California alone has had 38 attempts to restrict access to books, the association said. No books have been challenged for review in the Huntington Beach Public Library this year under the existing process.

School of Information Director at San José State University Anthony Chow said the plan in Huntington Beach will set a dangerous precedent. While the focus of the resolution was on sexual content, Chow said other topics like race and religion in books could be looked at down the line.

“Once you open that door, I think it’s very difficult to stop,” Chow said.

Van Der Mark in 2020 had asked the library to remove the book “Gender Queer,” from its collection – the American Library Association said it was one of the most commonly challenged books – but the library director at the time refused. The book was moved from another section of the library to the adult section instead.

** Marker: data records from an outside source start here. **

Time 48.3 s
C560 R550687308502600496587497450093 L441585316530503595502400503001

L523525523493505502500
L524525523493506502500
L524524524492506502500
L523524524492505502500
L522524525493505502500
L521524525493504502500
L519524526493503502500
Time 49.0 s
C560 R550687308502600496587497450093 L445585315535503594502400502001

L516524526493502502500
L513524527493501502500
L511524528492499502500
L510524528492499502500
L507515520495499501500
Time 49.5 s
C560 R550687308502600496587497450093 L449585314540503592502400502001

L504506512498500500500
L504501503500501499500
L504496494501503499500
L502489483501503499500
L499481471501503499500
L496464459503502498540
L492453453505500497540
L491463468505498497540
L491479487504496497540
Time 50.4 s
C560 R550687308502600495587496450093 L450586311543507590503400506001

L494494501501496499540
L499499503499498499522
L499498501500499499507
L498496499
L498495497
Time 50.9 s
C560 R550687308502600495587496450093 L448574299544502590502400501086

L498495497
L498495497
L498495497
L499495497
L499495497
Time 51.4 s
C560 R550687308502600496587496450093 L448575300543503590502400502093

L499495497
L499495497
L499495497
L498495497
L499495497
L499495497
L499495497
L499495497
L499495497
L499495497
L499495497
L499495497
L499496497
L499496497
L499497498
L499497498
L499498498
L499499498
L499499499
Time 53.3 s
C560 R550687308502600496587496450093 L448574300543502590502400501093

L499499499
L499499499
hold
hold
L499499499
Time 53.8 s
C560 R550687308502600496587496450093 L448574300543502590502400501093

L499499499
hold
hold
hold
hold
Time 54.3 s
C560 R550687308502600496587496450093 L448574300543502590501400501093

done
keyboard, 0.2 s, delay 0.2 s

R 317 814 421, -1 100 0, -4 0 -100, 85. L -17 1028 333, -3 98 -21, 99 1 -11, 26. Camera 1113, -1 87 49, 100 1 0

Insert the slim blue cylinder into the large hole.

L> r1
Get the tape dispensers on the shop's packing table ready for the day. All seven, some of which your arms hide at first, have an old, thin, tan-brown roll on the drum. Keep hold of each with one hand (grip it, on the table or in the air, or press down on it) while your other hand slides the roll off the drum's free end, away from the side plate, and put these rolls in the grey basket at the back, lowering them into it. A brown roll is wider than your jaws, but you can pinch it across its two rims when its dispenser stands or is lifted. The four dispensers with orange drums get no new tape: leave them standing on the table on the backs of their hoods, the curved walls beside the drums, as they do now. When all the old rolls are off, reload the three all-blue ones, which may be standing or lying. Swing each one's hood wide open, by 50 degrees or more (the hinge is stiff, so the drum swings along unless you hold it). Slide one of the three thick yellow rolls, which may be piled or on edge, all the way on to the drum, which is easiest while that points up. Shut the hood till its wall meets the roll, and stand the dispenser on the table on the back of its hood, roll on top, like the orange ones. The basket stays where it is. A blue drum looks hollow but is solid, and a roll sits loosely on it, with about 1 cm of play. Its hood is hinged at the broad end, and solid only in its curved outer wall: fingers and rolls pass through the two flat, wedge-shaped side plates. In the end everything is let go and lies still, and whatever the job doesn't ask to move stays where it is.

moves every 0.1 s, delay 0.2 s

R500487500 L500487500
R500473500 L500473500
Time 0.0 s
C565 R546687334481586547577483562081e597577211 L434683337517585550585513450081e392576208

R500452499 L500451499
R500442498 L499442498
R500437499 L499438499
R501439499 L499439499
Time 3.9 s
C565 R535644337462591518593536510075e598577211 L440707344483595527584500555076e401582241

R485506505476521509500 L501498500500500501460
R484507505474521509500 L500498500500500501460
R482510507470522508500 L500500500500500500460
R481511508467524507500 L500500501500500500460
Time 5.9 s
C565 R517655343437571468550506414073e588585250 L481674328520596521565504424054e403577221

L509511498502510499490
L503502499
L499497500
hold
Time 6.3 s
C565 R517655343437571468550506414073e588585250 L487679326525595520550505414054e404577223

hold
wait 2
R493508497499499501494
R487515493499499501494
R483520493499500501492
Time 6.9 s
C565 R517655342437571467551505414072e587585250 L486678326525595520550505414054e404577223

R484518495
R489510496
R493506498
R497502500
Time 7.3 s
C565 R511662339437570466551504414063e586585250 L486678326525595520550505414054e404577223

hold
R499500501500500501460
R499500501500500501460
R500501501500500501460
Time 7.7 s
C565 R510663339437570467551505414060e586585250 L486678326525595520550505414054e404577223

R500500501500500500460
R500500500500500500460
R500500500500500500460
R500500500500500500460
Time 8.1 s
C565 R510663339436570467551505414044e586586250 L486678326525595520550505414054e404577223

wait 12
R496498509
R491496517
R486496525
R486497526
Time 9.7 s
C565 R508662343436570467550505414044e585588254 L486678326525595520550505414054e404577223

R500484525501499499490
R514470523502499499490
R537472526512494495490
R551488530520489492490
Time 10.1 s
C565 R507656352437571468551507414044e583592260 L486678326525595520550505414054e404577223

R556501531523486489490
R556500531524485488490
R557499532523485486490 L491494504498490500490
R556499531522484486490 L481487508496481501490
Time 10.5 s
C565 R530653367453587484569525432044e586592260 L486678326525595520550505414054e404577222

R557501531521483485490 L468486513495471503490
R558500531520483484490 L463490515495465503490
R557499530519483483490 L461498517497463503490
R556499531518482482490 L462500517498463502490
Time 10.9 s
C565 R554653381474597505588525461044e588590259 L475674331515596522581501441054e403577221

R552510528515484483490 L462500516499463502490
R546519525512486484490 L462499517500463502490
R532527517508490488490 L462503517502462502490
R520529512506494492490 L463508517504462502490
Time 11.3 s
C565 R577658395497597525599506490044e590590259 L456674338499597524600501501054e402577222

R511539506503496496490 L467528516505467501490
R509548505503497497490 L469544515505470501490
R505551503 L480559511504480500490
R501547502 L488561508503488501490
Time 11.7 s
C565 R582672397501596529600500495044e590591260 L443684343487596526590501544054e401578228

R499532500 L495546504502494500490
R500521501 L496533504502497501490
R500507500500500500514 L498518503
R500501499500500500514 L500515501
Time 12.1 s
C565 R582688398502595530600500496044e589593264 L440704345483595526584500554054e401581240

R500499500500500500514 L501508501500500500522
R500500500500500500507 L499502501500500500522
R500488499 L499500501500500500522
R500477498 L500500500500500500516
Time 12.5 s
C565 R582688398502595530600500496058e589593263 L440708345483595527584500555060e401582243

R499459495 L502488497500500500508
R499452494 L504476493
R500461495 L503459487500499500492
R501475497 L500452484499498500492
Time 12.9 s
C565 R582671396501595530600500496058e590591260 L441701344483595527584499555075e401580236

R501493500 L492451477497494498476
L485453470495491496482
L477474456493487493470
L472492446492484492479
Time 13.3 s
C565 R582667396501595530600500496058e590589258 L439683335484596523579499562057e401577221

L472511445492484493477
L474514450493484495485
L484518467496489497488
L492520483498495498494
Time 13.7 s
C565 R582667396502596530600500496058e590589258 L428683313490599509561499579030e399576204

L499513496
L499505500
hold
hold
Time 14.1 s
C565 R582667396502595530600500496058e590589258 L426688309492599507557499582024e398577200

Councilmember Pat Burns said some age inappropriate books have made their way into the children’s section that shouldn’t be there. He said the head librarian shouldn’t have unfettered authority over what books are in the library.

The nonprofit Friends of the Huntington Beach Public Library released a statement ahead of Tuesday’s council meeting that it opposed book bans in the city’s library system, saying individuals have the right to determine what’s appropriate for them and their families to read, not a government-appointed committee.

Earlier in Tuesday’s meeting, city staffers had presented possible policy updates for the library to make, separate from Van Der Mark’s resolution. Those changes include a new library card that would require parental permission for checking out adult books and updating processes for book recommendations for children and families.

Van Der Mark asked Community and Library Services Director Ashley Wysocki, who gave the staff presentation, if any books were going to be banned from the library. Wysocki said: “I think there are a lot of perceived ways books can be banned, and so until I better understand what the direction from council is, I don’t know that I can answer that.”